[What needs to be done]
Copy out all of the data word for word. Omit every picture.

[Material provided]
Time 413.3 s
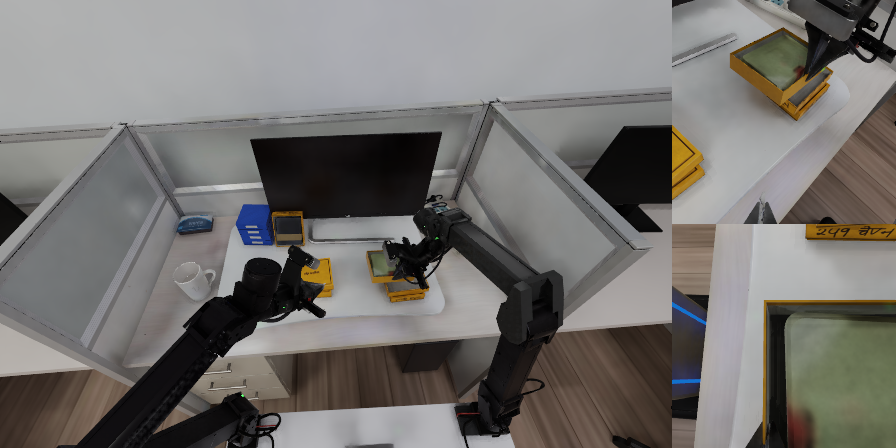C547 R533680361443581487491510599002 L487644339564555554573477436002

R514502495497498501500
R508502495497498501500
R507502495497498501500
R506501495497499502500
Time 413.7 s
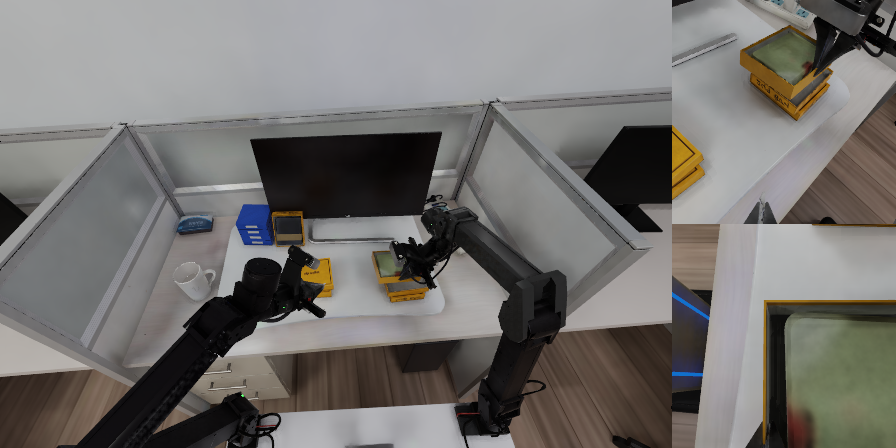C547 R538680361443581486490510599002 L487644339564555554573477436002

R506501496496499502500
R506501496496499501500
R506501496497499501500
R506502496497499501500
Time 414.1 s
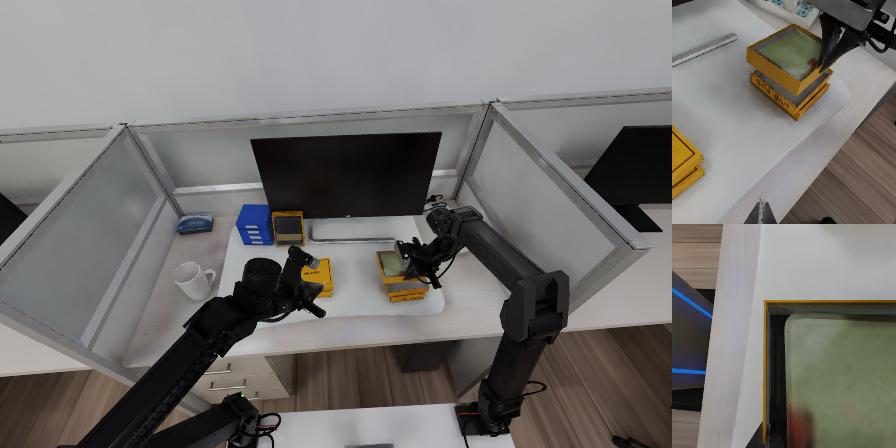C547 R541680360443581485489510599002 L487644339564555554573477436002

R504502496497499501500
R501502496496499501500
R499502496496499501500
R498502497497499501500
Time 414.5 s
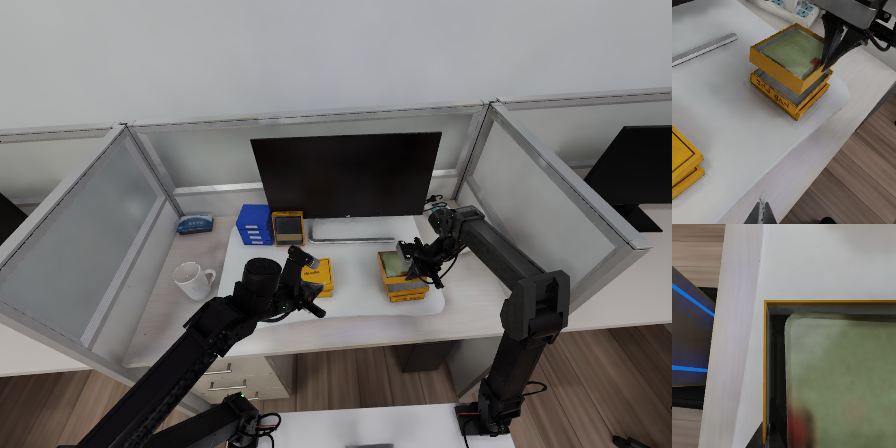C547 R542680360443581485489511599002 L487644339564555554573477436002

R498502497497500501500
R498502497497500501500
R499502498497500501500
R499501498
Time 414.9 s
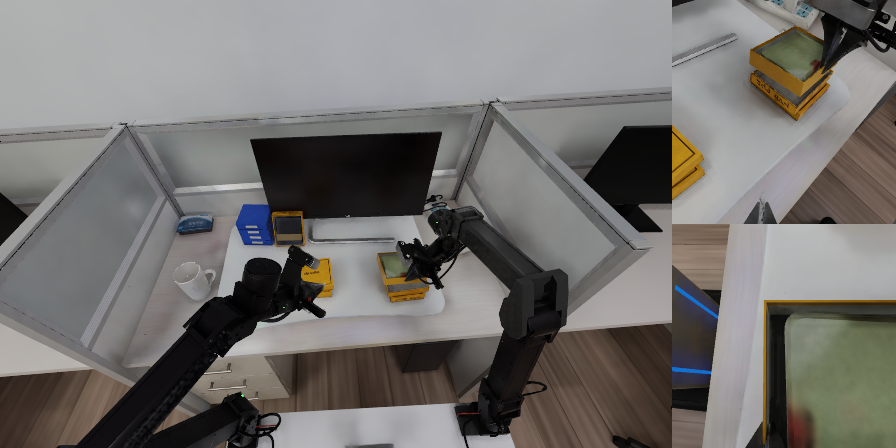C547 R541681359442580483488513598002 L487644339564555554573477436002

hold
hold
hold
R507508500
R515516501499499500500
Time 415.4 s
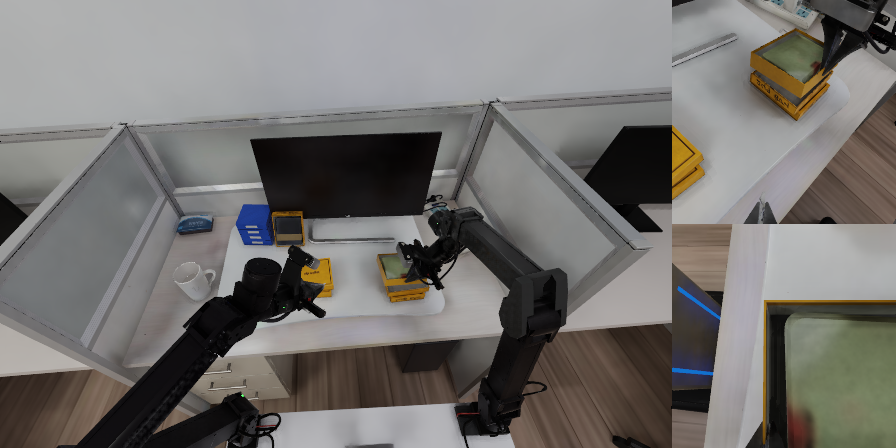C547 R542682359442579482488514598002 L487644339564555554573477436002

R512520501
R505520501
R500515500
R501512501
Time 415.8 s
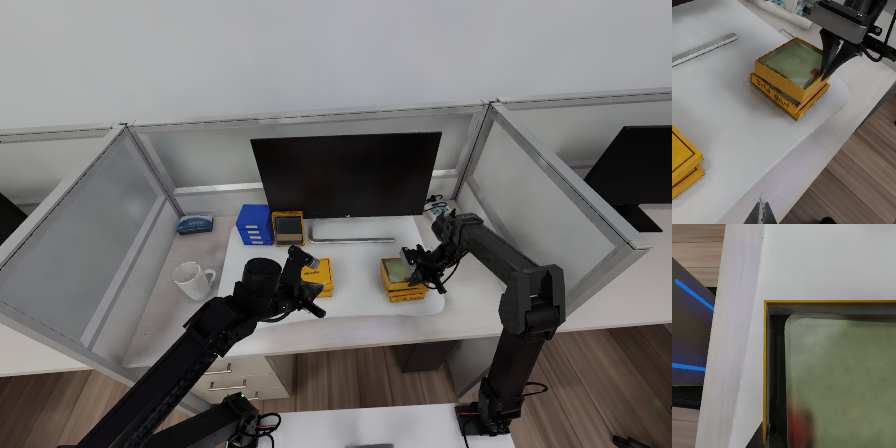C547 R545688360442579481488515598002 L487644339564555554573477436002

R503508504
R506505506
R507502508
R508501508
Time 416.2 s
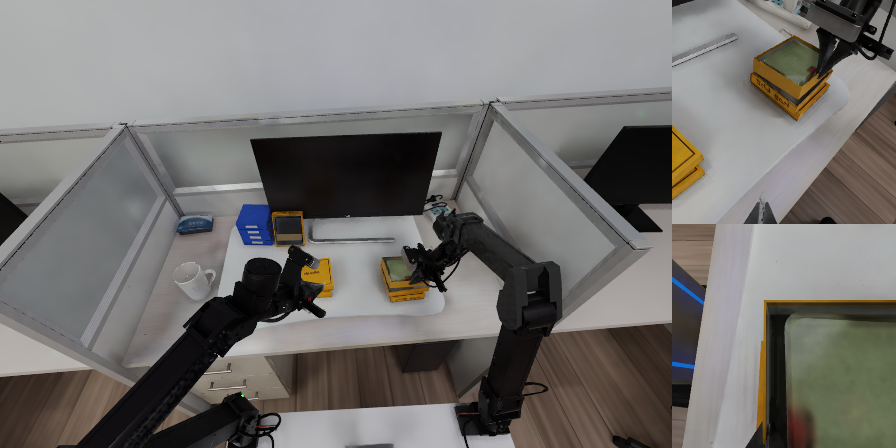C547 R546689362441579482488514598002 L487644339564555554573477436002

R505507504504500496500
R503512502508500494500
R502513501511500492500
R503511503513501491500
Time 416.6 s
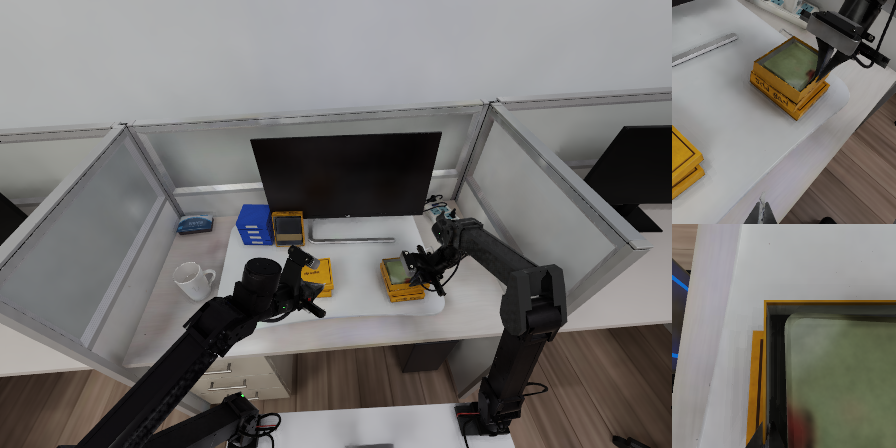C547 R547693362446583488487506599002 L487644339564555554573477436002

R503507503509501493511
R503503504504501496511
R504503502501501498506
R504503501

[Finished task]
Time 413.3 s
C547 R533680361443581487491510599002 L487644339564555554573477436002

R514502495497498501500
R508502495497498501500
R507502495497498501500
R506501495497499502500
Time 413.7 s
C547 R538680361443581486490510599002 L487644339564555554573477436002

R506501496496499502500
R506501496496499501500
R506501496497499501500
R506502496497499501500
Time 414.1 s
C547 R541680360443581485489510599002 L487644339564555554573477436002

R504502496497499501500
R501502496496499501500
R499502496496499501500
R498502497497499501500
Time 414.5 s
C547 R542680360443581485489511599002 L487644339564555554573477436002

R498502497497500501500
R498502497497500501500
R499502498497500501500
R499501498
Time 414.9 s
C547 R541681359442580483488513598002 L487644339564555554573477436002

hold
hold
hold
R507508500
R515516501499499500500
Time 415.4 s
C547 R542682359442579482488514598002 L487644339564555554573477436002

R512520501
R505520501
R500515500
R501512501
Time 415.8 s
C547 R545688360442579481488515598002 L487644339564555554573477436002

R503508504
R506505506
R507502508
R508501508
Time 416.2 s
C547 R546689362441579482488514598002 L487644339564555554573477436002

R505507504504500496500
R503512502508500494500
R502513501511500492500
R503511503513501491500
Time 416.6 s
C547 R547693362446583488487506599002 L487644339564555554573477436002

R503507503509501493511
R503503504504501496511
R504503502501501498506
R504503501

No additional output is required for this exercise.